Since we use bit compress, the implementation is not only shorter, but also 32 times faster.

There is no general rule for what heuristics to use.

The heuristics used in previous implementation works quite well in practice. It also turns out to give almost the same answers as "full pivoting" - where the pivoting row is search amongst all elements of the whose submatrix (from the current row and current column).

Though, you should note that both heuristics is dependent on how much the original equations was scaled. For example, if one of the equation was multiplied by $10^6$, then this equation is almost certain to be chosen as pivot in first step. This seems rather strange, so it seems logical to change to a more complicated heuristics, called `implicit pivoting`

.

Implicit pivoting compares elements as if both lines were normalized, so that the maximum element would be unity. To implement this technique, one need to maintain maximum in each row (or maintain each line so that maximum is unity, but this can lead to increase in the accumulated error).

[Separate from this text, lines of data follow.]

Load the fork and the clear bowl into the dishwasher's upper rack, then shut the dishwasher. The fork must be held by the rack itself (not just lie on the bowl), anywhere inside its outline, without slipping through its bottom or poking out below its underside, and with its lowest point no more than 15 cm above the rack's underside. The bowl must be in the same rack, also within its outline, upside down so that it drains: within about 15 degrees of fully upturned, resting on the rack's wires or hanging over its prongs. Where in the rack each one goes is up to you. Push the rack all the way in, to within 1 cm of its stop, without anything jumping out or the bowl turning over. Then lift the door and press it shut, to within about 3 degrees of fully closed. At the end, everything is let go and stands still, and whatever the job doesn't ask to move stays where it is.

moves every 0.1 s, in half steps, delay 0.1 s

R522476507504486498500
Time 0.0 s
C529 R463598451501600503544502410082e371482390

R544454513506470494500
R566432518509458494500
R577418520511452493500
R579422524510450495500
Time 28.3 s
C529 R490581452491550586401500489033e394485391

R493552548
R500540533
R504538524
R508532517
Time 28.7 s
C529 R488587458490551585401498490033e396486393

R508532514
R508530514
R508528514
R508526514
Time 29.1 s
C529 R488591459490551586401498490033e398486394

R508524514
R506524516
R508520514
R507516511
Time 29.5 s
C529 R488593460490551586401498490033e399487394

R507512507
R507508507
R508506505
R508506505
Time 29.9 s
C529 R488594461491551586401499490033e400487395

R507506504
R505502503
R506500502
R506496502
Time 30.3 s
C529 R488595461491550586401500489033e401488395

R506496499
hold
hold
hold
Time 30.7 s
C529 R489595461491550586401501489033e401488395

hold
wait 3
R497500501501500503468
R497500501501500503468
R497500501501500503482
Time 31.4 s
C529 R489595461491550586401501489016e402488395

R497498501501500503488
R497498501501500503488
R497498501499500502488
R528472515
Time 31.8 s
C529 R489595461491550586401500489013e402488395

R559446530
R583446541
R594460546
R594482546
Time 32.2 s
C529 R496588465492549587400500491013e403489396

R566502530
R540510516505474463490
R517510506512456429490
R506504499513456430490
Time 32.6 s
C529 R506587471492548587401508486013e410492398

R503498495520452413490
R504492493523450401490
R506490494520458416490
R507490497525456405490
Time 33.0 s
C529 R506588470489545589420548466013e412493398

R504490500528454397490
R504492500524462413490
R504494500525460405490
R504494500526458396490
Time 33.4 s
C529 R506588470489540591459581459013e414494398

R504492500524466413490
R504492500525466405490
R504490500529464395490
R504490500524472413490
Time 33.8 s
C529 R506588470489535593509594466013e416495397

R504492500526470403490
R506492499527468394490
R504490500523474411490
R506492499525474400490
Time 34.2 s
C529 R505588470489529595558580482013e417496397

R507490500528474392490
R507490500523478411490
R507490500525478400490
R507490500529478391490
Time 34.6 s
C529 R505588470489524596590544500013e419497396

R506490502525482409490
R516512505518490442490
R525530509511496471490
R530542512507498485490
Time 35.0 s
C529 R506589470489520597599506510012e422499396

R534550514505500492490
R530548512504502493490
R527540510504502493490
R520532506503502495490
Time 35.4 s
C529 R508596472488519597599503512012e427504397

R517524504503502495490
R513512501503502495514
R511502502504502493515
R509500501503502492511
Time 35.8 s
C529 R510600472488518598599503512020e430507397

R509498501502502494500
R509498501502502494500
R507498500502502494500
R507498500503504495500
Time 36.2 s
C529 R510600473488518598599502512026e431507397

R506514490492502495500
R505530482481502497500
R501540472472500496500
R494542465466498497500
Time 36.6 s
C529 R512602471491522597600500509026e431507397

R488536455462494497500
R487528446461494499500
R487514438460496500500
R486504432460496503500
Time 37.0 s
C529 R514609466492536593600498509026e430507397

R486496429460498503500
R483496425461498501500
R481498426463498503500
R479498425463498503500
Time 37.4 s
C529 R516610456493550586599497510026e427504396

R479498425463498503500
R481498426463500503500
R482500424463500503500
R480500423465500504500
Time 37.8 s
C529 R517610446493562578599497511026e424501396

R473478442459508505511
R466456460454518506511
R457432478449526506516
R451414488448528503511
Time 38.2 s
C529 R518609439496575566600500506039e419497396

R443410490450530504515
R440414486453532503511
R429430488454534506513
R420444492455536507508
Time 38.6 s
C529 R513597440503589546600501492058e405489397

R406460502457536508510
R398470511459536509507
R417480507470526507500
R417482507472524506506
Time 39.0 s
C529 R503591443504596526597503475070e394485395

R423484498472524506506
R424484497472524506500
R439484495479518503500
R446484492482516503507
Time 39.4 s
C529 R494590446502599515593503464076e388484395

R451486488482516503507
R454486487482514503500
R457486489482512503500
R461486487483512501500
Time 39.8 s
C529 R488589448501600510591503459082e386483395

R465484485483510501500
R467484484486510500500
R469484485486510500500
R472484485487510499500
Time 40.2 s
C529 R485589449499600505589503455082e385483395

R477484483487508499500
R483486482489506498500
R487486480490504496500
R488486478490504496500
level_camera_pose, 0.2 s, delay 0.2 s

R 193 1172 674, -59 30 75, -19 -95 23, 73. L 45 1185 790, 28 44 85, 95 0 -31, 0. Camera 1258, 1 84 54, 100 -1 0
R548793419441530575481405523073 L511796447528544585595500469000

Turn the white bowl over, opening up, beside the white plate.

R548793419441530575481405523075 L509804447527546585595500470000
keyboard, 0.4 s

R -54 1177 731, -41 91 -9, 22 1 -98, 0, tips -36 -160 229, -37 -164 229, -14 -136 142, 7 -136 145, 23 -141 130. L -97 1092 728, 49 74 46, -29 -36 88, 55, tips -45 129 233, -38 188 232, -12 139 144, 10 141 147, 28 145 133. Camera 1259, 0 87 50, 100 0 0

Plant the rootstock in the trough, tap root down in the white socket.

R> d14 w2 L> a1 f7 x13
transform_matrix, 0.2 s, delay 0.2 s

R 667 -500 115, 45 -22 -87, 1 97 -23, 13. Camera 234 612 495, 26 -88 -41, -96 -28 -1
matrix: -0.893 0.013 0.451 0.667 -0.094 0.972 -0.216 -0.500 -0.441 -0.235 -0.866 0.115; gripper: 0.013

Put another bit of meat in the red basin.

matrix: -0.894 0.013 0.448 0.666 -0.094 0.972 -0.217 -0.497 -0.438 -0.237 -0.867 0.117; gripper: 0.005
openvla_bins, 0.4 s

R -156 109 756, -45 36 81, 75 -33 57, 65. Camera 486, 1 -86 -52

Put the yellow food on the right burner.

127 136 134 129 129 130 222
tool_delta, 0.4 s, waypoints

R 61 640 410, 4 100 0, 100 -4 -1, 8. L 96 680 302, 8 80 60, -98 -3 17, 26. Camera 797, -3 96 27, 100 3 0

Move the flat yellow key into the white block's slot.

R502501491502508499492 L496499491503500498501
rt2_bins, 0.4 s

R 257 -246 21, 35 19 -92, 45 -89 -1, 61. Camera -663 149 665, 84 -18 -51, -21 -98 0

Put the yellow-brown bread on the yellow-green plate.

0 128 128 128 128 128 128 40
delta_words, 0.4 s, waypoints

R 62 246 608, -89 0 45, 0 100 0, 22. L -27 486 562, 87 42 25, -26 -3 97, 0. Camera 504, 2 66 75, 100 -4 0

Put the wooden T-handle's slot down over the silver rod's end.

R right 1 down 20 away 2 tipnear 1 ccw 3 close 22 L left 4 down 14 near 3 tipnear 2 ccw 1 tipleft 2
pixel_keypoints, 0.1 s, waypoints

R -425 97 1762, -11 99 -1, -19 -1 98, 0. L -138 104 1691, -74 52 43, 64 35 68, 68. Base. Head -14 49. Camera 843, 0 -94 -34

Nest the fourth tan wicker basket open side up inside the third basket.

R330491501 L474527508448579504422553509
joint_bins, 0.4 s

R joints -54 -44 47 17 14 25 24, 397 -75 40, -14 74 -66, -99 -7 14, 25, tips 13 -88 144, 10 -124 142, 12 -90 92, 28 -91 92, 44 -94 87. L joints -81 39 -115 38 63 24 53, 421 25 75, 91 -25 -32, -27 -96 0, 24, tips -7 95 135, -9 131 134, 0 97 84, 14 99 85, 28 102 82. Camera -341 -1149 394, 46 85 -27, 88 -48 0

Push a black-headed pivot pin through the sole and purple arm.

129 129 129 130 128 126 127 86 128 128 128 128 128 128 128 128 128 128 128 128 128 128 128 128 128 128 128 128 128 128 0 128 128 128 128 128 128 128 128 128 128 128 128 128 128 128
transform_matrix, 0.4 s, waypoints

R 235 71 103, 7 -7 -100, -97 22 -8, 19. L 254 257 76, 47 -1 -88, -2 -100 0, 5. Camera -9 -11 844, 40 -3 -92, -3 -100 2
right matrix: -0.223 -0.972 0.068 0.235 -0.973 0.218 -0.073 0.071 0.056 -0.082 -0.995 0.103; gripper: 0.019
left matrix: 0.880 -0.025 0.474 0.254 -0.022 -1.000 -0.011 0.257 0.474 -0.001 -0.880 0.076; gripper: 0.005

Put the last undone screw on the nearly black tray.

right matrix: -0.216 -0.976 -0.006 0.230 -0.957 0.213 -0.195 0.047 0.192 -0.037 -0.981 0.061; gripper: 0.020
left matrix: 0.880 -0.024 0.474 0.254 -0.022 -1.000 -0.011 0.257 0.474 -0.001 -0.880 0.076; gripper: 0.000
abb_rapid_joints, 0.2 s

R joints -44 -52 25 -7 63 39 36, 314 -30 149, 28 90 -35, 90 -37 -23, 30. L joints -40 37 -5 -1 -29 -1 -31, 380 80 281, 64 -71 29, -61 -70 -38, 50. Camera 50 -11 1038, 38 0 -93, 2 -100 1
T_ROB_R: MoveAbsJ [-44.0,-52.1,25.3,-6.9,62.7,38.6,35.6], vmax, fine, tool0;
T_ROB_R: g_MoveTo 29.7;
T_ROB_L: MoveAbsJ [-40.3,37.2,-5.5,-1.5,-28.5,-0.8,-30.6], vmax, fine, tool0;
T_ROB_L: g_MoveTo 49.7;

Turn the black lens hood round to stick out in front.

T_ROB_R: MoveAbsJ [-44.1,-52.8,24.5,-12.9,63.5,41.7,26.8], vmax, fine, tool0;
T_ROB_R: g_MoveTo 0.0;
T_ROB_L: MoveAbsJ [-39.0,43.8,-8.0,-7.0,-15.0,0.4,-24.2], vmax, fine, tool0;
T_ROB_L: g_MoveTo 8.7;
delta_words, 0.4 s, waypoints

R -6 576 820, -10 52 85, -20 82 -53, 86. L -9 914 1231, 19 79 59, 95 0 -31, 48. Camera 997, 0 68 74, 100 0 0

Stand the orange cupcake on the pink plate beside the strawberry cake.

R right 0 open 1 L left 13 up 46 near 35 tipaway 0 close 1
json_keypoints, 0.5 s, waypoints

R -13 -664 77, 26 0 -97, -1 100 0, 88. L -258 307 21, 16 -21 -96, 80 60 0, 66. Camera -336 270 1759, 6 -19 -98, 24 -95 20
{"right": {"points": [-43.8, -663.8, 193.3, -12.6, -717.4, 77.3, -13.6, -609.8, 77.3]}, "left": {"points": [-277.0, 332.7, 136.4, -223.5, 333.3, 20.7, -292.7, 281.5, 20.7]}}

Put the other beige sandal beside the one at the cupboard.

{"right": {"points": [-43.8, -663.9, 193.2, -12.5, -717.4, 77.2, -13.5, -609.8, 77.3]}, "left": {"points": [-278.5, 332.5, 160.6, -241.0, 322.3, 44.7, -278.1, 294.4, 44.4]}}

Despite various heuristics, Gauss-Jordan algorithm can still lead to large errors in special matrices even of size $50 - 100$.

Therefore, the resulting Gauss-Jordan solution must sometimes be improved by applying a simple numerical method - for example, the method of simple iteration.

Thus, the solution turns into two-step: First, Gauss-Jordan algorithm is applied, and then a numerical method taking initial solution as solution in the first step.